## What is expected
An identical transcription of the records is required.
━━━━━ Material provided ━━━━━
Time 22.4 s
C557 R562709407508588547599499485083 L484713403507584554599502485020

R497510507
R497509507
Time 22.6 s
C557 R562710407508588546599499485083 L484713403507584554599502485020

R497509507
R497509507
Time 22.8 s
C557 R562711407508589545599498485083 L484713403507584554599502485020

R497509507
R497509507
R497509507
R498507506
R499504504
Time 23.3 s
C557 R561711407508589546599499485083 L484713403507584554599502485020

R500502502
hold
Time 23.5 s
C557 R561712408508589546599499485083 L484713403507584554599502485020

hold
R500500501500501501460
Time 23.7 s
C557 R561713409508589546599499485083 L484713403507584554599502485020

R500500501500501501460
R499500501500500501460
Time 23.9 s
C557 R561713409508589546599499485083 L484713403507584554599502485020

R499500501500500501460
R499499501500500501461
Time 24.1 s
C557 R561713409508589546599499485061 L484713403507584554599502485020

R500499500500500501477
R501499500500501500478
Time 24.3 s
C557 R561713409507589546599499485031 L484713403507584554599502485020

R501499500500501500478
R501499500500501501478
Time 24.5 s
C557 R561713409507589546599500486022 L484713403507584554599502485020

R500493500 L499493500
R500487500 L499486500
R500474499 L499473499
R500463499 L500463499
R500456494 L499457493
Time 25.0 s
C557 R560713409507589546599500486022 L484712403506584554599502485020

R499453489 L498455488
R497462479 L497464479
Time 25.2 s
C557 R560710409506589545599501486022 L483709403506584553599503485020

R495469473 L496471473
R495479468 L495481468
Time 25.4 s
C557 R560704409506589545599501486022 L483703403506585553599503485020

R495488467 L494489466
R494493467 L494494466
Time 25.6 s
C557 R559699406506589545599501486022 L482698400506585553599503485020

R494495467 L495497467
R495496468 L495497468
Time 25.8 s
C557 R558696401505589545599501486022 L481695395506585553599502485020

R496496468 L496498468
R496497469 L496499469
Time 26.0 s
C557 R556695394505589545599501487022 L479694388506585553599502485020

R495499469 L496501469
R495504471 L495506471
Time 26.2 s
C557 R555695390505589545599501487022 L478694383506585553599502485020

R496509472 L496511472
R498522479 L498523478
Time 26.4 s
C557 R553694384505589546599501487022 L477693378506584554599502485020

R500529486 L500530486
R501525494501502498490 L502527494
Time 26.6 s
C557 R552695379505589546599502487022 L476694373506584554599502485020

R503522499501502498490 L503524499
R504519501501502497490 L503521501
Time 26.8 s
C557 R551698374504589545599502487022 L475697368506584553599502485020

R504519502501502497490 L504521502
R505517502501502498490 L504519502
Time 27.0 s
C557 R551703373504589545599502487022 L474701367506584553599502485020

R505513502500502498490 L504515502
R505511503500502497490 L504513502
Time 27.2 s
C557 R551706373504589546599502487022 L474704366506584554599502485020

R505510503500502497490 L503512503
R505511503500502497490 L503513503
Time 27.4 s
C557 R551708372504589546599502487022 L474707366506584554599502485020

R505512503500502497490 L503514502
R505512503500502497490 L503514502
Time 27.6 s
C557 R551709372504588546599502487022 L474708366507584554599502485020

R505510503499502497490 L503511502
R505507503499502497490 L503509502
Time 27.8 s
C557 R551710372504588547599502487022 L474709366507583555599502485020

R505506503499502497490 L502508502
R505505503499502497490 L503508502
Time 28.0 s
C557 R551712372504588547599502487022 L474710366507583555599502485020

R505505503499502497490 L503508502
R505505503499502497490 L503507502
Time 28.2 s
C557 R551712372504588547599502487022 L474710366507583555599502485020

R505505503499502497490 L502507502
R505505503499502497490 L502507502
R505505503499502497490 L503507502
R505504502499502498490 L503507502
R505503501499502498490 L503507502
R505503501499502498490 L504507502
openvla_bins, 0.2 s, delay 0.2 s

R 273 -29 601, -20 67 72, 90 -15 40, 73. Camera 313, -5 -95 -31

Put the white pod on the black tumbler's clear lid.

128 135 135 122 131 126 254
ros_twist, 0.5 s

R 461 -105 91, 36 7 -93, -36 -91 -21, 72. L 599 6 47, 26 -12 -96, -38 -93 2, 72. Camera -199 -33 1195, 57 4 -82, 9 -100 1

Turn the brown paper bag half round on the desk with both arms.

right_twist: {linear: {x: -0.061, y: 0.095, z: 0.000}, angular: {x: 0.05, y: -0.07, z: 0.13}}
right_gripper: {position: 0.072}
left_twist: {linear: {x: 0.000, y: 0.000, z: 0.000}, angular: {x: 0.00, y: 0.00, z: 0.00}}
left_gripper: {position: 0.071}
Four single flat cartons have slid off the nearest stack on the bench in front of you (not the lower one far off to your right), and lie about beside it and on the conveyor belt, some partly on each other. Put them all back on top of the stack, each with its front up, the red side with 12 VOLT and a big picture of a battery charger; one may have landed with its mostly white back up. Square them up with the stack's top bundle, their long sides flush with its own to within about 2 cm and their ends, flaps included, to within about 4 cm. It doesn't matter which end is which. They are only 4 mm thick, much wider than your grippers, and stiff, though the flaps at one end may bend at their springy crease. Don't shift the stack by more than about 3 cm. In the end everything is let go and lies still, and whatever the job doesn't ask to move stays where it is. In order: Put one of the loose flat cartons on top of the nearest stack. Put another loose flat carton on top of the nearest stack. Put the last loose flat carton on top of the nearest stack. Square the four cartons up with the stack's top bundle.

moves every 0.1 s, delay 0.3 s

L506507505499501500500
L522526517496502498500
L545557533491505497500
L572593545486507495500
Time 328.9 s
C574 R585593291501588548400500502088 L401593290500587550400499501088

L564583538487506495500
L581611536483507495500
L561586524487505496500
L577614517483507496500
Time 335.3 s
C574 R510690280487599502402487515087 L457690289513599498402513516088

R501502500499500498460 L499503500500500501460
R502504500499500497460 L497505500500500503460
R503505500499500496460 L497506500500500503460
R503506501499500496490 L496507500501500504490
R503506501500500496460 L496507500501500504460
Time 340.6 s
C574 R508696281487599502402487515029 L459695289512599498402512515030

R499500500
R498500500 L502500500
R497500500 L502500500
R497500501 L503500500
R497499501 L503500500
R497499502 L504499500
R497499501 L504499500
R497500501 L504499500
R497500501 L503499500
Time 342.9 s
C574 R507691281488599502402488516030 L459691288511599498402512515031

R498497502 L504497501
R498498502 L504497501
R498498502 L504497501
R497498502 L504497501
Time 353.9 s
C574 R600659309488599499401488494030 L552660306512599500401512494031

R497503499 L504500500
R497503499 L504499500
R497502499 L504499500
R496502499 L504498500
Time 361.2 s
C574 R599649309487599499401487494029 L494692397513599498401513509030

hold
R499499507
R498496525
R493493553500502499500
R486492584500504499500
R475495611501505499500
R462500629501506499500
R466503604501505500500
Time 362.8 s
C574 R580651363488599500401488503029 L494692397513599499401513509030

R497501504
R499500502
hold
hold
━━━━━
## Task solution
Time 22.4 s
C557 R562709407508588547599499485083 L484713403507584554599502485020

R497510507
R497509507
Time 22.6 s
C557 R562710407508588546599499485083 L484713403507584554599502485020

R497509507
R497509507
Time 22.8 s
C557 R562711407508589545599498485083 L484713403507584554599502485020

R497509507
R497509507
R497509507
R498507506
R499504504
Time 23.3 s
C557 R561711407508589546599499485083 L484713403507584554599502485020

R500502502
hold
Time 23.5 s
C557 R561712408508589546599499485083 L484713403507584554599502485020

hold
R500500501500501501460
Time 23.7 s
C557 R561713409508589546599499485083 L484713403507584554599502485020

R500500501500501501460
R499500501500500501460
Time 23.9 s
C557 R561713409508589546599499485083 L484713403507584554599502485020

R499500501500500501460
R499499501500500501461
Time 24.1 s
C557 R561713409508589546599499485061 L484713403507584554599502485020

R500499500500500501477
R501499500500501500478
Time 24.3 s
C557 R561713409507589546599499485031 L484713403507584554599502485020

R501499500500501500478
R501499500500501501478
Time 24.5 s
C557 R561713409507589546599500486022 L484713403507584554599502485020

R500493500 L499493500
R500487500 L499486500
R500474499 L499473499
R500463499 L500463499
R500456494 L499457493
Time 25.0 s
C557 R560713409507589546599500486022 L484712403506584554599502485020

R499453489 L498455488
R497462479 L497464479
Time 25.2 s
C557 R560710409506589545599501486022 L483709403506584553599503485020

R495469473 L496471473
R495479468 L495481468
Time 25.4 s
C557 R560704409506589545599501486022 L483703403506585553599503485020

R495488467 L494489466
R494493467 L494494466
Time 25.6 s
C557 R559699406506589545599501486022 L482698400506585553599503485020

R494495467 L495497467
R495496468 L495497468
Time 25.8 s
C557 R558696401505589545599501486022 L481695395506585553599502485020

R496496468 L496498468
R496497469 L496499469
Time 26.0 s
C557 R556695394505589545599501487022 L479694388506585553599502485020

R495499469 L496501469
R495504471 L495506471
Time 26.2 s
C557 R555695390505589545599501487022 L478694383506585553599502485020

R496509472 L496511472
R498522479 L498523478
Time 26.4 s
C557 R553694384505589546599501487022 L477693378506584554599502485020

R500529486 L500530486
R501525494501502498490 L502527494
Time 26.6 s
C557 R552695379505589546599502487022 L476694373506584554599502485020

R503522499501502498490 L503524499
R504519501501502497490 L503521501
Time 26.8 s
C557 R551698374504589545599502487022 L475697368506584553599502485020

R504519502501502497490 L504521502
R505517502501502498490 L504519502
Time 27.0 s
C557 R551703373504589545599502487022 L474701367506584553599502485020

R505513502500502498490 L504515502
R505511503500502497490 L504513502
Time 27.2 s
C557 R551706373504589546599502487022 L474704366506584554599502485020

R505510503500502497490 L503512503
R505511503500502497490 L503513503
Time 27.4 s
C557 R551708372504589546599502487022 L474707366506584554599502485020

R505512503500502497490 L503514502
R505512503500502497490 L503514502
Time 27.6 s
C557 R551709372504588546599502487022 L474708366507584554599502485020

R505510503499502497490 L503511502
R505507503499502497490 L503509502
Time 27.8 s
C557 R551710372504588547599502487022 L474709366507583555599502485020

R505506503499502497490 L502508502
R505505503499502497490 L503508502
Time 28.0 s
C557 R551712372504588547599502487022 L474710366507583555599502485020

R505505503499502497490 L503508502
R505505503499502497490 L503507502
Time 28.2 s
C557 R551712372504588547599502487022 L474710366507583555599502485020

R505505503499502497490 L502507502
R505505503499502497490 L502507502
R505505503499502497490 L503507502
R505504502499502498490 L503507502
R505503501499502498490 L503507502
R505503501499502498490 L504507502
openvla_bins, 0.2 s, delay 0.2 s

R 273 -29 601, -20 67 72, 90 -15 40, 73. Camera 313, -5 -95 -31

Put the white pod on the black tumbler's clear lid.

128 135 135 122 131 126 254
ros_twist, 0.5 s

R 461 -105 91, 36 7 -93, -36 -91 -21, 72. L 599 6 47, 26 -12 -96, -38 -93 2, 72. Camera -199 -33 1195, 57 4 -82, 9 -100 1

Turn the brown paper bag half round on the desk with both arms.

right_twist: {linear: {x: -0.061, y: 0.095, z: 0.000}, angular: {x: 0.05, y: -0.07, z: 0.13}}
right_gripper: {position: 0.072}
left_twist: {linear: {x: 0.000, y: 0.000, z: 0.000}, angular: {x: 0.00, y: 0.00, z: 0.00}}
left_gripper: {position: 0.071}
Four single flat cartons have slid off the nearest stack on the bench in front of you (not the lower one far off to your right), and lie about beside it and on the conveyor belt, some partly on each other. Put them all back on top of the stack, each with its front up, the red side with 12 VOLT and a big picture of a battery charger; one may have landed with its mostly white back up. Square them up with the stack's top bundle, their long sides flush with its own to within about 2 cm and their ends, flaps included, to within about 4 cm. It doesn't matter which end is which. They are only 4 mm thick, much wider than your grippers, and stiff, though the flaps at one end may bend at their springy crease. Don't shift the stack by more than about 3 cm. In the end everything is let go and lies still, and whatever the job doesn't ask to move stays where it is. In order: Put one of the loose flat cartons on top of the nearest stack. Put another loose flat carton on top of the nearest stack. Put the last loose flat carton on top of the nearest stack. Square the four cartons up with the stack's top bundle.

moves every 0.1 s, delay 0.3 s

L506507505499501500500
L522526517496502498500
L545557533491505497500
L572593545486507495500
Time 328.9 s
C574 R585593291501588548400500502088 L401593290500587550400499501088

L564583538487506495500
L581611536483507495500
L561586524487505496500
L577614517483507496500
Time 335.3 s
C574 R510690280487599502402487515087 L457690289513599498402513516088

R501502500499500498460 L499503500500500501460
R502504500499500497460 L497505500500500503460
R503505500499500496460 L497506500500500503460
R503506501499500496490 L496507500501500504490
R503506501500500496460 L496507500501500504460
Time 340.6 s
C574 R508696281487599502402487515029 L459695289512599498402512515030

R499500500
R498500500 L502500500
R497500500 L502500500
R497500501 L503500500
R497499501 L503500500
R497499502 L504499500
R497499501 L504499500
R497500501 L504499500
R497500501 L503499500
Time 342.9 s
C574 R507691281488599502402488516030 L459691288511599498402512515031

R498497502 L504497501
R498498502 L504497501
R498498502 L504497501
R497498502 L504497501
Time 353.9 s
C574 R600659309488599499401488494030 L552660306512599500401512494031

R497503499 L504500500
R497503499 L504499500
R497502499 L504499500
R496502499 L504498500
Time 361.2 s
C574 R599649309487599499401487494029 L494692397513599498401513509030

hold
R499499507
R498496525
R493493553500502499500
R486492584500504499500
R475495611501505499500
R462500629501506499500
R466503604501505500500
Time 362.8 s
C574 R580651363488599500401488503029 L494692397513599499401513509030

R497501504
R499500502
hold
hold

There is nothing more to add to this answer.